第一話:劉邦の兄貴分



王陵という人は沛の人で、沛ではおおいに威勢をふるった任侠の人である。

学はあまり無かったが、気力を尊び率直にものを言う人であり、大いに声望があった。


劉邦は、信陵君や張耳などの大侠を慕い、張耳の下へ弟子入りするほどであったため、

当然、故郷の大侠王陵の下にも弟子入りし、王陵を兄貴に立てた。


しかし王陵は劉邦をかなり軽視していたようで、劉邦が挙兵するとこれを小馬鹿にし、

任侠仲間の雍歯が劉邦を裏切って豊に立て篭もったときに、これを援助した。

劉邦は、雍歯が裏切ったと聞くとこれを攻めたが、まったく歯がたたなかった。

このことから、劉邦は王陵と雍歯を深く怨んだ。

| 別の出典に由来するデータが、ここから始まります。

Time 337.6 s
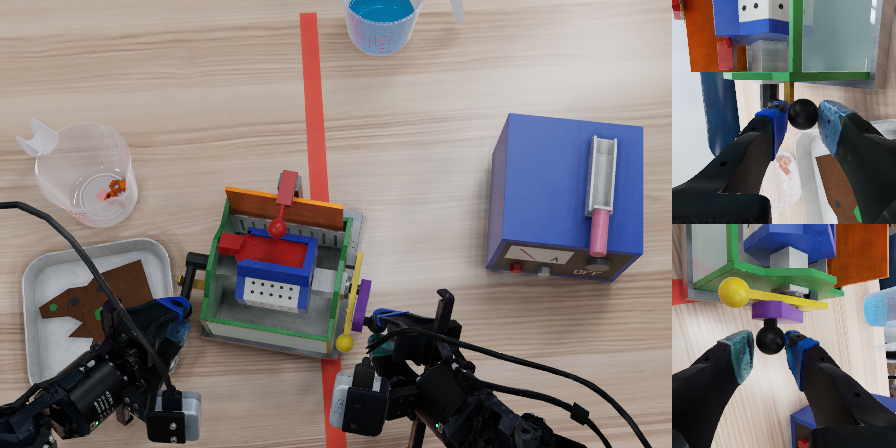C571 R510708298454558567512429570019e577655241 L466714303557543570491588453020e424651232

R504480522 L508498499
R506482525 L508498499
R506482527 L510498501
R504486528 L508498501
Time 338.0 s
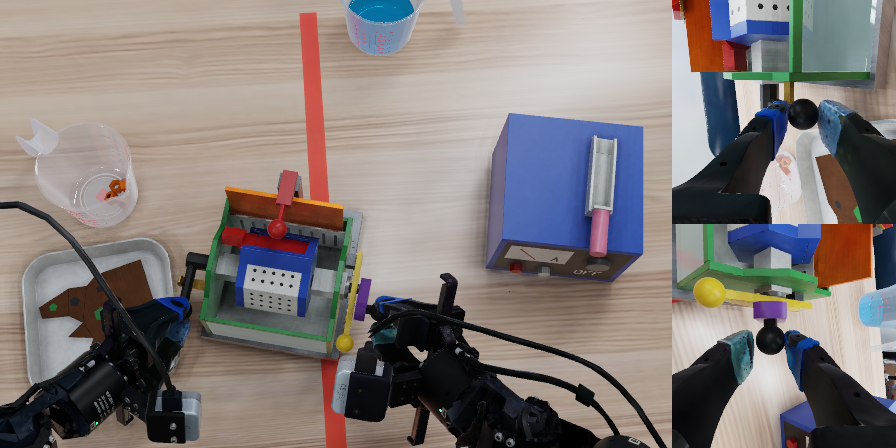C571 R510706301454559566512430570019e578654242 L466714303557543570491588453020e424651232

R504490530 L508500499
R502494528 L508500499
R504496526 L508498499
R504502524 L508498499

この恨みは天下が平定されても消えることなく、

王陵は功績が大きかったのにもかかわらず、なかなか封地をもらえなかった。


その後、王陵は兵数千を率いて独自に軍事行動を起した。

王陵は宛付近を攻略し、そこを本拠地とし腰を落ち着けた。



劉邦はこのうるさい先輩・王陵を敢えて配下にしようとはせず、客として対等に遇し、

友軍という姿勢を貫いた。

項羽も王陵の人柄を知っており、彼を配下に迎えようと考えていた。

このように王陵は項羽・劉邦両人から特別視される一風変わった存在であった。


彼は、項羽が覇王となり、劉邦が漢王となるまでどこにも属さなかった。